Investment Ideas-April 2016
• Equity markets continue to be volatile for quite some time. Investors who have investment horizons greater than 5 years should use such times to increase their equity allocation. Actually, regular investments in equity mutual funds (SIP’s or STP’s) are the best way to benefit from market volatility. Do not get disturbed and postpone equity investments by focussing on your current equity portfolio values. Bad times in any asset class are good times to invest in that asset class.
• Debt or fixed income mutual funds are excellent tax efficient investment options for Residents compared to Fixed Deposits. NRI’s could use this to invest their NRO funds as they are quite tax efficient than NRO deposits. Also, returning NRI’s could plan investments in such schemes 3-5 years before their actual return to reduce their taxation post becoming a Resident. Returns of these schemes could be slightly better than FD but the clincher is tax efficiency.
• Residents and NRI’s (for their Indian income) should use the benefits of Sec 80C to reduce taxable income. Investments here should also take care of other financial goals. Our suggestion has been to invest monthly in tax saving mutual funds (ELSS). These not only give market linked returns over longer term but the gains and dividends are tax exempt. Regular investments reduce the risk of market timing and give inflation beating returns. Start investing right now.

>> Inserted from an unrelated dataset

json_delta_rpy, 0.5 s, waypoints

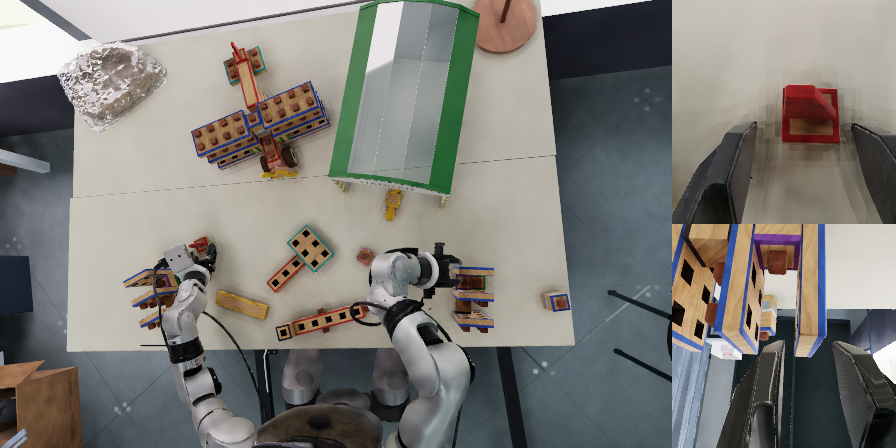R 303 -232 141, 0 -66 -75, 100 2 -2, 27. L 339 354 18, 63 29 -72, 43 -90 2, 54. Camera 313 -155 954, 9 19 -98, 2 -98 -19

• Investors can avoid investments in NPS to reduce taxable income or otherwise. Even after taking immediate tax benefits, the long returns of the product would be lower than a simple equity mutual fund. It would be better to pay tax and stay invested in a good equity mutual fund. The maturity proceeds of NPS are also quite complicated as on date.
• Interest rates (FD’s, PPF and Postal Savings) are on their way down. Do not increase the risk profile of your portfolio just to earn better returns. Have a proper asset allocation plan which takes care of safety, liquidity, returns and taxation. Stay away from any guaranteed/assured not regulated schemes. This might be a fraud.
• Investments for long term goals (like retirement, children’s education and marriage) should be done through equity linked instruments like equity mutual funds. These would be volatile in the short term but give inflation beating returns in longer term. Regular SIP’s are the best way to fund these goals. Review them as the goals are approaching near. Fixed income instruments like PPF, Sukanya Samruddhi Scheme, RD etc would never be able to beat returns given by equity funds over longer time frame.
• Retired investors should also have allocation to equity mutual funds of about 25% of their entire wealth. This would help them to give inflation beating returns besides tax efficiency. Fixed Deposits could be swapped with debt mutual funds for reducing taxable income. Drawing money (SWP) from debt or a hybrid mutual fund is an excellent tax efficient strategy to earn monthly income.
• Real Estate would continue to disappoint for some more time. However, this phase would give opportunities for people to buy real estate for actual use. Bargain hard for discounts on completed projects. Also, do not jump into buying property just because the interest rates are lower. Do not have more than 50% allocation to Real Estate (excluding self occupied house) any time.
• Avoid investment linked insurance schemes for funding any goals (tax saving, children’s saving, retirement etc) as these are non transparent, expensive and yield low returns. If you have already done this mistake then review and restructure at the earliest.
• Have a comprehensive medical insurance plan to take care of medical expenses. Also, have a pure term insurance plan if you believe you have large responsibilities and liabilities. Review them regularly.
• Do not fall prey to calls from fraudsters asking you to share your important details (password etc) or making you buy insurance with easy bonus. There is nothing called easy money.
• Avoid trading in direct equity and derivatives. These are for professionals and full timers. Else, wealth would get transferred from you to the brokers. Concentrate on your profession (for higher returns) and family (for peace and happiness) instead. Do not search for excitement in your financial portfolio.
• Be tax compliant and use the provisions of tax laws to reduce taxable income. Invest in a good and reliable tax consultant. Use their skills for reducing taxes and not for wealth building and financial planning.
• There is no point in accumulating wealth without a proper goal. Retire early whenever the portfolio is enough to take care of all important financial goals. Do not plan too much for nominees.
• Give lot of importance to estate planning. Have proper nominations in place and draft a will, if possible, to avoid future family conflict.
• Always consult a financial planner (one who is certified and registered with the regulator) for professional guidance and see to it that his/her commercial interests are in alignment with your financial plans. The quality of advice received from a professional would have a large impact on your overall portfolio. There is nothing called free advice.
1. Mutual Fund investments are subject to market risks. Kindly read the scheme information documents before investing.
2. It is very important to consult a professional planner while implementing any of the above ideas.
3. The above are mere suggestions and not Investment Advice as individual cases might differ.